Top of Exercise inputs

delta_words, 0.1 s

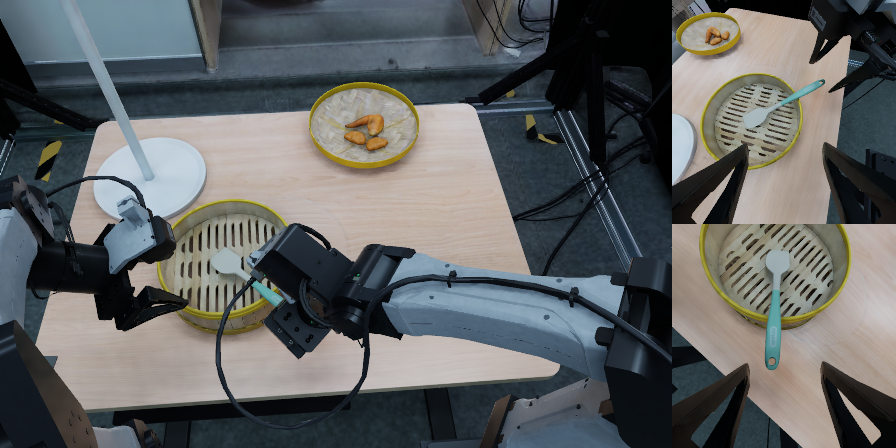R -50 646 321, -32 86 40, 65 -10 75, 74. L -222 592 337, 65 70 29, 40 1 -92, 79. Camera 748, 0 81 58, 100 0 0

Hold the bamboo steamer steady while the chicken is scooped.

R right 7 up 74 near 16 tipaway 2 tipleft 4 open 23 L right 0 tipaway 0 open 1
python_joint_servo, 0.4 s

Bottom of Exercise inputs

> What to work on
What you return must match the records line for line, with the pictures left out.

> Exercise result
delta_words, 0.1 s

R -50 646 321, -32 86 40, 65 -10 75, 74. L -222 592 337, 65 70 29, 40 1 -92, 79. Camera 748, 0 81 58, 100 0 0

Hold the bamboo steamer steady while the chicken is scooped.

R right 7 up 74 near 16 tipaway 2 tipleft 4 open 23 L right 0 tipaway 0 open 1
python_joint_servo, 0.4 s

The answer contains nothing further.